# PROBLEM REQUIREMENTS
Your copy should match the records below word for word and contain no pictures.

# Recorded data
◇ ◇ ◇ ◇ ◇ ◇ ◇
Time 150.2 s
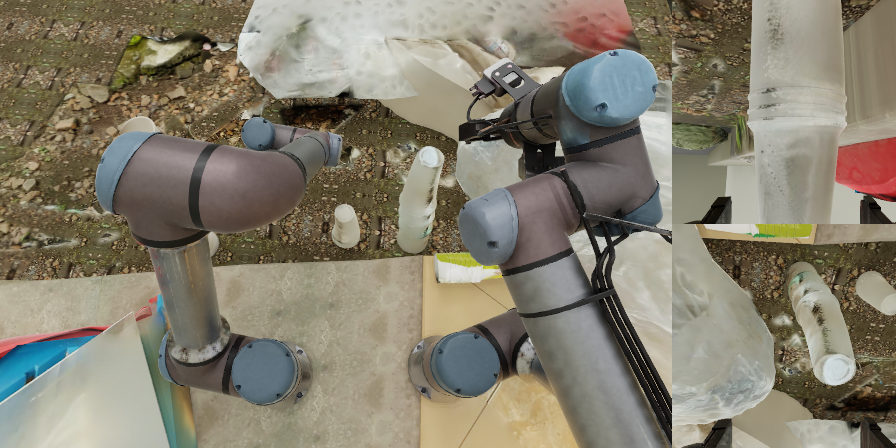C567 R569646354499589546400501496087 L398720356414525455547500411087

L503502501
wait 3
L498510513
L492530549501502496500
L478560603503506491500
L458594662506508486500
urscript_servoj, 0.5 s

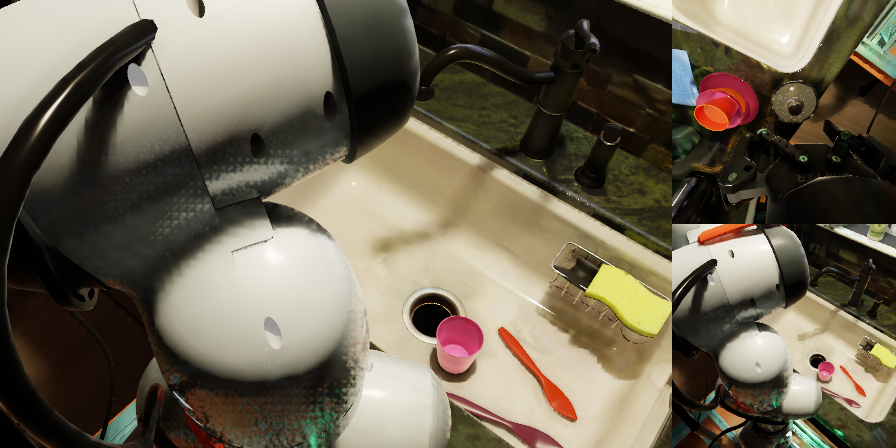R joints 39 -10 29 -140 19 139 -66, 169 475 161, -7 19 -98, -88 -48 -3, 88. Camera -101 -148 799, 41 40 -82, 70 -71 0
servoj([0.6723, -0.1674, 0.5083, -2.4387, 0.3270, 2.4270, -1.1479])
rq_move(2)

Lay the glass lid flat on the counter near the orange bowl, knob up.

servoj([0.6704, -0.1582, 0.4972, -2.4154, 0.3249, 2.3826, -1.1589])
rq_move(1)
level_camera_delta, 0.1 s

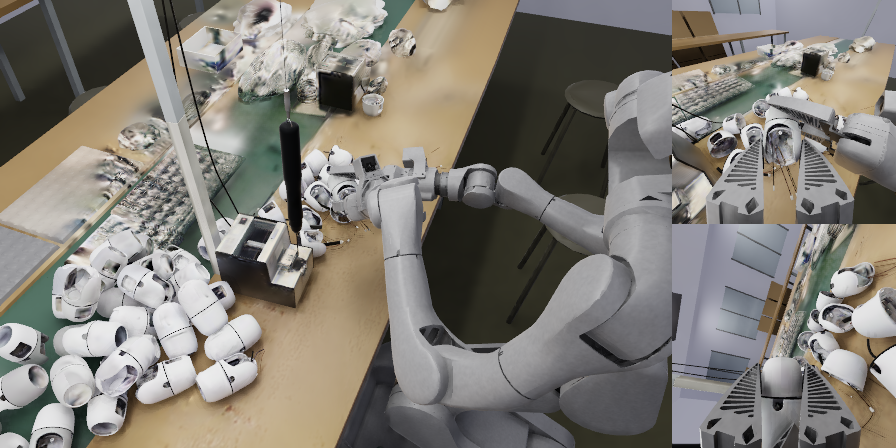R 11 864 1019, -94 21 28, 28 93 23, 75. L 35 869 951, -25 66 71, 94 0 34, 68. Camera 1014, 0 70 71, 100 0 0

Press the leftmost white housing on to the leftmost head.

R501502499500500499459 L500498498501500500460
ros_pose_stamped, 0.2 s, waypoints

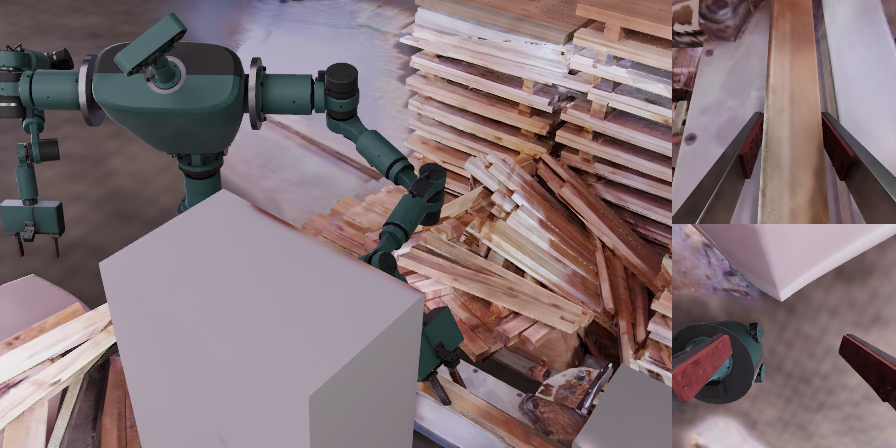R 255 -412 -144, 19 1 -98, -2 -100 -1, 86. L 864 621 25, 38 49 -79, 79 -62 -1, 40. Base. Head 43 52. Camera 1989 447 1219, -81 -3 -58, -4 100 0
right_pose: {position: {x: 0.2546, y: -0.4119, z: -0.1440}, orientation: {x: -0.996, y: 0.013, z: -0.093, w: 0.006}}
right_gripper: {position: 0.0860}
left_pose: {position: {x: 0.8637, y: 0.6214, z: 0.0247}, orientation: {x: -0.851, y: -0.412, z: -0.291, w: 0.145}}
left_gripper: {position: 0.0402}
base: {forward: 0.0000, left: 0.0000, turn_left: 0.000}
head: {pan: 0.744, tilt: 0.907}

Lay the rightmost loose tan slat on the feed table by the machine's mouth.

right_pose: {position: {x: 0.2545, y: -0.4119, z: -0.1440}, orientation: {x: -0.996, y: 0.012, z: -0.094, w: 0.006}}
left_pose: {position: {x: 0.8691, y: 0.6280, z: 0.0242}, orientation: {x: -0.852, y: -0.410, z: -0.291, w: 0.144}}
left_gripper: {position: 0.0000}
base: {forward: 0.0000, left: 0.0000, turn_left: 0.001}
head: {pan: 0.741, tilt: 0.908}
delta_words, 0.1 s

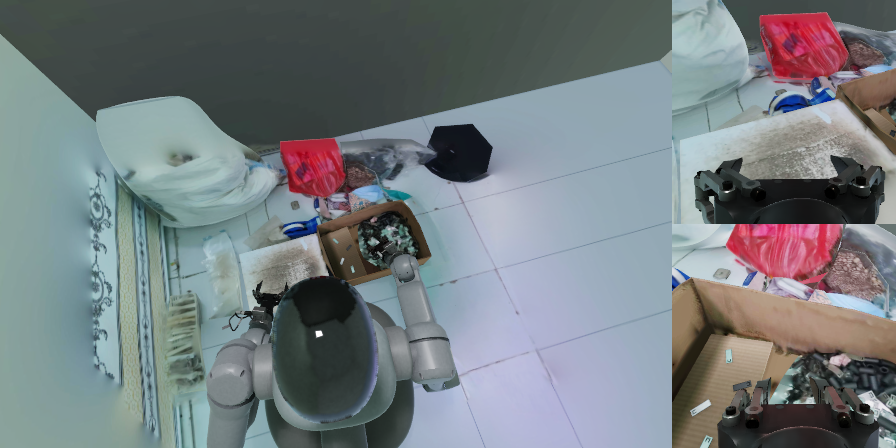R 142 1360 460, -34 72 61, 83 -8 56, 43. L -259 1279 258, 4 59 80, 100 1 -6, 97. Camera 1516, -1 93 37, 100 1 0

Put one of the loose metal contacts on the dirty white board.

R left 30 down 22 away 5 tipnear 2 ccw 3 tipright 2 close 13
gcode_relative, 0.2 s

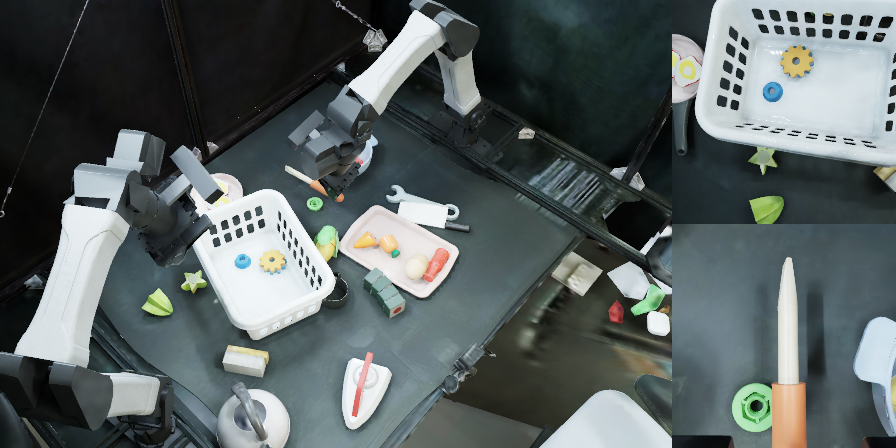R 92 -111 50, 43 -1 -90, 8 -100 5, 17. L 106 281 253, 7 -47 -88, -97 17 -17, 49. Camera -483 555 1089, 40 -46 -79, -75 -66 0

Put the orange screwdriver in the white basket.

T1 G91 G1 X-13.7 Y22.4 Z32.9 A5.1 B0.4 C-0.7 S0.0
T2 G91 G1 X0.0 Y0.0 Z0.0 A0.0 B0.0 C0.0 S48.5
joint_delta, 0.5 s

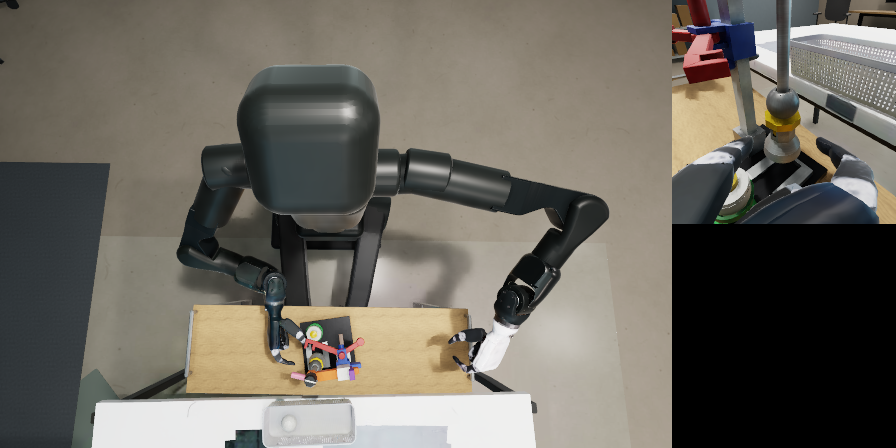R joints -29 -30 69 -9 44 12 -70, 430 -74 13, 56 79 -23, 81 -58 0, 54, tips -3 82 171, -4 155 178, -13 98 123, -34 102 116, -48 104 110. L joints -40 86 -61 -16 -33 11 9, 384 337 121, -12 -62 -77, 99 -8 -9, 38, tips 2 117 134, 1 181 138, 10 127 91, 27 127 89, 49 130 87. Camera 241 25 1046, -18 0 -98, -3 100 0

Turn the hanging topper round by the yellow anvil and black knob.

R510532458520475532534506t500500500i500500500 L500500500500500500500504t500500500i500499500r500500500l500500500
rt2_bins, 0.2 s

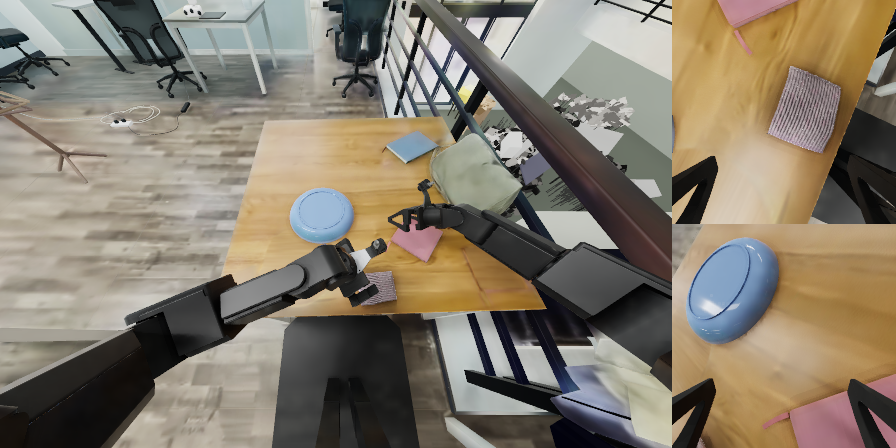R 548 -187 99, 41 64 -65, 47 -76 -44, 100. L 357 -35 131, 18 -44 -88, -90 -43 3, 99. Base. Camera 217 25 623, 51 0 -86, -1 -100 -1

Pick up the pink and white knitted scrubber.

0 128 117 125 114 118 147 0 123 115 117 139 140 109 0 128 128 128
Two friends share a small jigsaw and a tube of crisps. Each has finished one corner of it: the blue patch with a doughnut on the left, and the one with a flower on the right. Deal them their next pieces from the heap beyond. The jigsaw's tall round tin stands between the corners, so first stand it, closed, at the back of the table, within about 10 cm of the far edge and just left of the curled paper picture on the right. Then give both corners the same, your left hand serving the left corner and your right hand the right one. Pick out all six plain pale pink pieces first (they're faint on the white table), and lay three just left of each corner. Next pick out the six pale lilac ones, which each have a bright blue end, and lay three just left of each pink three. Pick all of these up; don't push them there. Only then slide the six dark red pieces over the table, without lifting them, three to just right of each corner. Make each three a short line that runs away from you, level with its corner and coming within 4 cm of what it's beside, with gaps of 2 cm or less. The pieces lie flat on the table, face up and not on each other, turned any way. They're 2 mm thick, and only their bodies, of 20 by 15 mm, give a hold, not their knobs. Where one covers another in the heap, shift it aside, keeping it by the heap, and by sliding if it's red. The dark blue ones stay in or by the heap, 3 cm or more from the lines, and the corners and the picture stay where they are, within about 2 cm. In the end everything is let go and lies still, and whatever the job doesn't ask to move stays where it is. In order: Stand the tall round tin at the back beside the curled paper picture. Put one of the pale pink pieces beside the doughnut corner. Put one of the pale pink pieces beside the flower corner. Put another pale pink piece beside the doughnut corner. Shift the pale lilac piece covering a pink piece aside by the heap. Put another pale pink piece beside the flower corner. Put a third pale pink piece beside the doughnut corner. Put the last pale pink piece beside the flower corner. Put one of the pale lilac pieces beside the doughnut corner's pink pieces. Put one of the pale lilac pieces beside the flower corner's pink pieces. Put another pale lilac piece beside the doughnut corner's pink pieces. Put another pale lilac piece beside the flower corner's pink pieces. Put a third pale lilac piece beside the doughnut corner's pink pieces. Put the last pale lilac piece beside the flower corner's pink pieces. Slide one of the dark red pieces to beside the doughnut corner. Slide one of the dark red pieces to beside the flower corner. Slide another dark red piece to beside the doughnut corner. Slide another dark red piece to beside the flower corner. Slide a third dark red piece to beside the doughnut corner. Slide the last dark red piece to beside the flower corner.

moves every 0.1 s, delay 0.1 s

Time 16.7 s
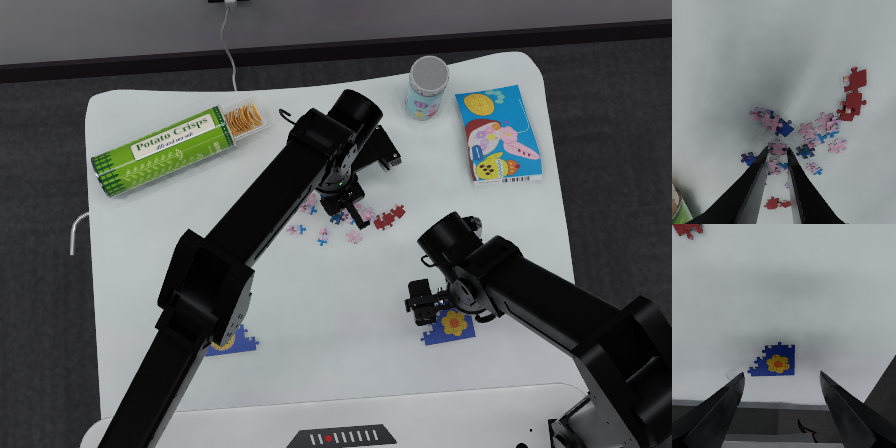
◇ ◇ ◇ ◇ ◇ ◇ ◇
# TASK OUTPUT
Time 150.2 s
C567 R569646354499589546400501496087 L398720356414525455547500411087

L503502501
wait 3
L498510513
L492530549501502496500
L478560603503506491500
L458594662506508486500
urscript_servoj, 0.5 s

R joints 39 -10 29 -140 19 139 -66, 169 475 161, -7 19 -98, -88 -48 -3, 88. Camera -101 -148 799, 41 40 -82, 70 -71 0
servoj([0.6723, -0.1674, 0.5083, -2.4387, 0.3270, 2.4270, -1.1479])
rq_move(2)

Lay the glass lid flat on the counter near the orange bowl, knob up.

servoj([0.6704, -0.1582, 0.4972, -2.4154, 0.3249, 2.3826, -1.1589])
rq_move(1)
level_camera_delta, 0.1 s

R 11 864 1019, -94 21 28, 28 93 23, 75. L 35 869 951, -25 66 71, 94 0 34, 68. Camera 1014, 0 70 71, 100 0 0

Press the leftmost white housing on to the leftmost head.

R501502499500500499459 L500498498501500500460
ros_pose_stamped, 0.2 s, waypoints

R 255 -412 -144, 19 1 -98, -2 -100 -1, 86. L 864 621 25, 38 49 -79, 79 -62 -1, 40. Base. Head 43 52. Camera 1989 447 1219, -81 -3 -58, -4 100 0
right_pose: {position: {x: 0.2546, y: -0.4119, z: -0.1440}, orientation: {x: -0.996, y: 0.013, z: -0.093, w: 0.006}}
right_gripper: {position: 0.0860}
left_pose: {position: {x: 0.8637, y: 0.6214, z: 0.0247}, orientation: {x: -0.851, y: -0.412, z: -0.291, w: 0.145}}
left_gripper: {position: 0.0402}
base: {forward: 0.0000, left: 0.0000, turn_left: 0.000}
head: {pan: 0.744, tilt: 0.907}

Lay the rightmost loose tan slat on the feed table by the machine's mouth.

right_pose: {position: {x: 0.2545, y: -0.4119, z: -0.1440}, orientation: {x: -0.996, y: 0.012, z: -0.094, w: 0.006}}
left_pose: {position: {x: 0.8691, y: 0.6280, z: 0.0242}, orientation: {x: -0.852, y: -0.410, z: -0.291, w: 0.144}}
left_gripper: {position: 0.0000}
base: {forward: 0.0000, left: 0.0000, turn_left: 0.001}
head: {pan: 0.741, tilt: 0.908}
delta_words, 0.1 s

R 142 1360 460, -34 72 61, 83 -8 56, 43. L -259 1279 258, 4 59 80, 100 1 -6, 97. Camera 1516, -1 93 37, 100 1 0

Put one of the loose metal contacts on the dirty white board.

R left 30 down 22 away 5 tipnear 2 ccw 3 tipright 2 close 13
gcode_relative, 0.2 s

R 92 -111 50, 43 -1 -90, 8 -100 5, 17. L 106 281 253, 7 -47 -88, -97 17 -17, 49. Camera -483 555 1089, 40 -46 -79, -75 -66 0

Put the orange screwdriver in the white basket.

T1 G91 G1 X-13.7 Y22.4 Z32.9 A5.1 B0.4 C-0.7 S0.0
T2 G91 G1 X0.0 Y0.0 Z0.0 A0.0 B0.0 C0.0 S48.5
joint_delta, 0.5 s

R joints -29 -30 69 -9 44 12 -70, 430 -74 13, 56 79 -23, 81 -58 0, 54, tips -3 82 171, -4 155 178, -13 98 123, -34 102 116, -48 104 110. L joints -40 86 -61 -16 -33 11 9, 384 337 121, -12 -62 -77, 99 -8 -9, 38, tips 2 117 134, 1 181 138, 10 127 91, 27 127 89, 49 130 87. Camera 241 25 1046, -18 0 -98, -3 100 0

Turn the hanging topper round by the yellow anvil and black knob.

R510532458520475532534506t500500500i500500500 L500500500500500500500504t500500500i500499500r500500500l500500500
rt2_bins, 0.2 s

R 548 -187 99, 41 64 -65, 47 -76 -44, 100. L 357 -35 131, 18 -44 -88, -90 -43 3, 99. Base. Camera 217 25 623, 51 0 -86, -1 -100 -1

Pick up the pink and white knitted scrubber.

0 128 117 125 114 118 147 0 123 115 117 139 140 109 0 128 128 128
Two friends share a small jigsaw and a tube of crisps. Each has finished one corner of it: the blue patch with a doughnut on the left, and the one with a flower on the right. Deal them their next pieces from the heap beyond. The jigsaw's tall round tin stands between the corners, so first stand it, closed, at the back of the table, within about 10 cm of the far edge and just left of the curled paper picture on the right. Then give both corners the same, your left hand serving the left corner and your right hand the right one. Pick out all six plain pale pink pieces first (they're faint on the white table), and lay three just left of each corner. Next pick out the six pale lilac ones, which each have a bright blue end, and lay three just left of each pink three. Pick all of these up; don't push them there. Only then slide the six dark red pieces over the table, without lifting them, three to just right of each corner. Make each three a short line that runs away from you, level with its corner and coming within 4 cm of what it's beside, with gaps of 2 cm or less. The pieces lie flat on the table, face up and not on each other, turned any way. They're 2 mm thick, and only their bodies, of 20 by 15 mm, give a hold, not their knobs. Where one covers another in the heap, shift it aside, keeping it by the heap, and by sliding if it's red. The dark blue ones stay in or by the heap, 3 cm or more from the lines, and the corners and the picture stay where they are, within about 2 cm. In the end everything is let go and lies still, and whatever the job doesn't ask to move stays where it is. In order: Stand the tall round tin at the back beside the curled paper picture. Put one of the pale pink pieces beside the doughnut corner. Put one of the pale pink pieces beside the flower corner. Put another pale pink piece beside the doughnut corner. Shift the pale lilac piece covering a pink piece aside by the heap. Put another pale pink piece beside the flower corner. Put a third pale pink piece beside the doughnut corner. Put the last pale pink piece beside the flower corner. Put one of the pale lilac pieces beside the doughnut corner's pink pieces. Put one of the pale lilac pieces beside the flower corner's pink pieces. Put another pale lilac piece beside the doughnut corner's pink pieces. Put another pale lilac piece beside the flower corner's pink pieces. Put a third pale lilac piece beside the doughnut corner's pink pieces. Put the last pale lilac piece beside the flower corner's pink pieces. Slide one of the dark red pieces to beside the doughnut corner. Slide one of the dark red pieces to beside the flower corner. Slide another dark red piece to beside the doughnut corner. Slide another dark red piece to beside the flower corner. Slide a third dark red piece to beside the doughnut corner. Slide the last dark red piece to beside the flower corner.

moves every 0.1 s, delay 0.1 s

Time 16.7 s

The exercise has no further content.